A few weeks ago, a Post Independent reader wrote an astute, well-reasoned letter opining that there should be a segment of the banking industry dedicated to small towns, small businesses, and borrowers that aren't rich.
He was right on, although there is such a segment today; it's just not operative.
It's the category of financial institutions called "community banks," a broad descriptive term that generally refers to banks under $1 billion in size. Most of these, however, are half a billion in size, and on down, with many being between a $100 million and $300 million in assets.
These are the lenders that would take on local borrowers, with decisions based on local conditions. They often made loans to borrowers that the mega banks wouldn't take, many times making decisions based on character as much as net worth.
Unfortunately for all concerned, a lot of these borrowers were the most vulnerable when the recession hit, and the little banks, too small to have multiple profit centers or hefty reserves, suffered greatly, with scores going out of business.
Problems for banks, large and small, during the Great Meltdown were based on just one issue: loans that went sour. So the legislation written in the wake of the recession, such as the Dodd-Frank Act, focused on that element and mandated the same regulations for banks of all sizes, from $10 million to a $100 billion.

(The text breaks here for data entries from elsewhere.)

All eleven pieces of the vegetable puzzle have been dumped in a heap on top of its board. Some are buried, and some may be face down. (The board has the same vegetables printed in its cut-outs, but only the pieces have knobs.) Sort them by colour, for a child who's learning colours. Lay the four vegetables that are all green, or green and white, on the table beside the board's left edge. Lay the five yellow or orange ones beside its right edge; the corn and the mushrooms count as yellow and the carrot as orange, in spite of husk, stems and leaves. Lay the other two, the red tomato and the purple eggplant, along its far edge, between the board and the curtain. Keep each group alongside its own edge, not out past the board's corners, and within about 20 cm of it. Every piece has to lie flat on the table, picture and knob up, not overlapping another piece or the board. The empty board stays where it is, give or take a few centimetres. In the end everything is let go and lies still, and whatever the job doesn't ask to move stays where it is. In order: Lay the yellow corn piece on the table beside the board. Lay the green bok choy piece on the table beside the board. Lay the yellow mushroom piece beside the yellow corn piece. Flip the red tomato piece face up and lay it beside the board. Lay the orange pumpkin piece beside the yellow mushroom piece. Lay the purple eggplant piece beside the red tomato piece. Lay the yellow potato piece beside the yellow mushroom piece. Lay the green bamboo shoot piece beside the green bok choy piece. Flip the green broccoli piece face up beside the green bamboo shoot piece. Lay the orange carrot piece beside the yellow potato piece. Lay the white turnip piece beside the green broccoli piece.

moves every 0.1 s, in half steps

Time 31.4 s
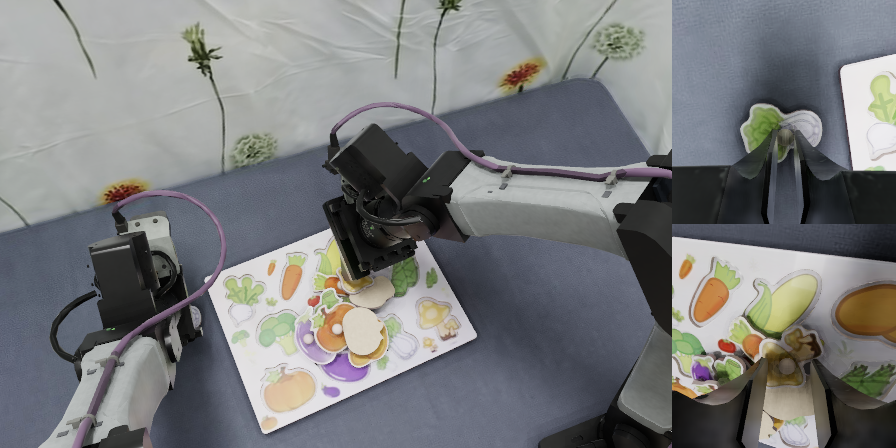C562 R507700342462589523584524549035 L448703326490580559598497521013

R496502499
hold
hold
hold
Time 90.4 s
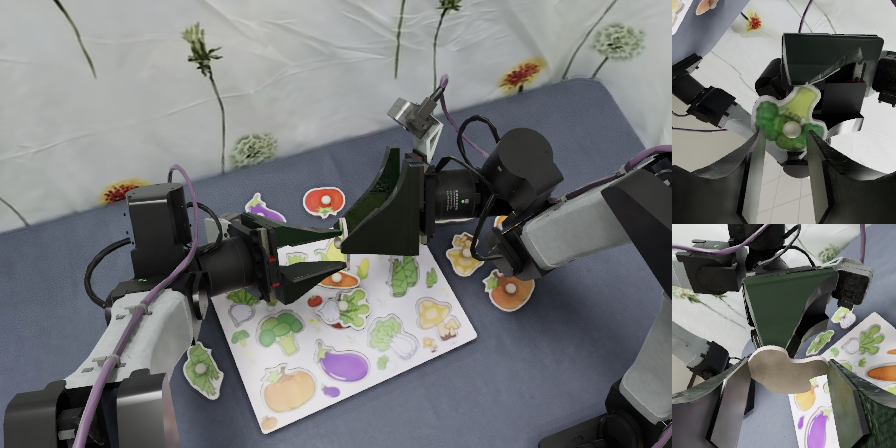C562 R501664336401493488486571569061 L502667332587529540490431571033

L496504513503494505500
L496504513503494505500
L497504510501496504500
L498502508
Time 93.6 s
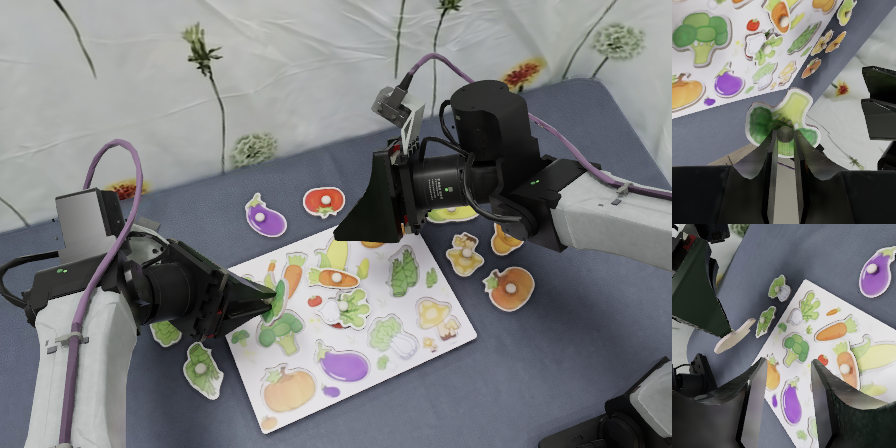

Unfortunately, without the resources of the money center institutions such as Chase and Well-Fargo, these rules are unsustainable for little lenders. The big guys are making big money, despite losing billions on bad mortgages and paying hundreds of millions in fines to the federal government. The little guys, generally, aren't making much, a lot are losing a little, and a few are going broke, just waiting for an FDIC takeover.
And now there's one more nail in the coffin, or, for small banks, more like a stake through the heart. It's called BASEL III, and it's a complete restructuring of the capital criteria of banks worldwide. It was crafted by banking regulators on both sides of the Atlantic and, as you'd expect, it's beautifully complex.
Without going into the details of the structure (which I don't understand well enough to explain anyway) what might this mean to us folks here in the Roaring Fork Valley? Well, for one thing, it means that that Bubba's Second National Bank in River City, which his great-great-grandaddy started way back when, has to toe the same mark as a bank in Switzerland.
It also means, for example, banks must have significantly greater reserves for many classes of mortgage loans.
Small institutions don't have the capital to put into these reserves, so they won't be making these loans. This could have the unintended consequence of denying financing to small businesses, contractors, and local investors, formerly the bread and butter of a community bank's business.
Community banks and their customers are simply being trampled by a herd of panicked regulators, politicians and money center bankers from around the world, as they struggle to right the multi-national financial ship.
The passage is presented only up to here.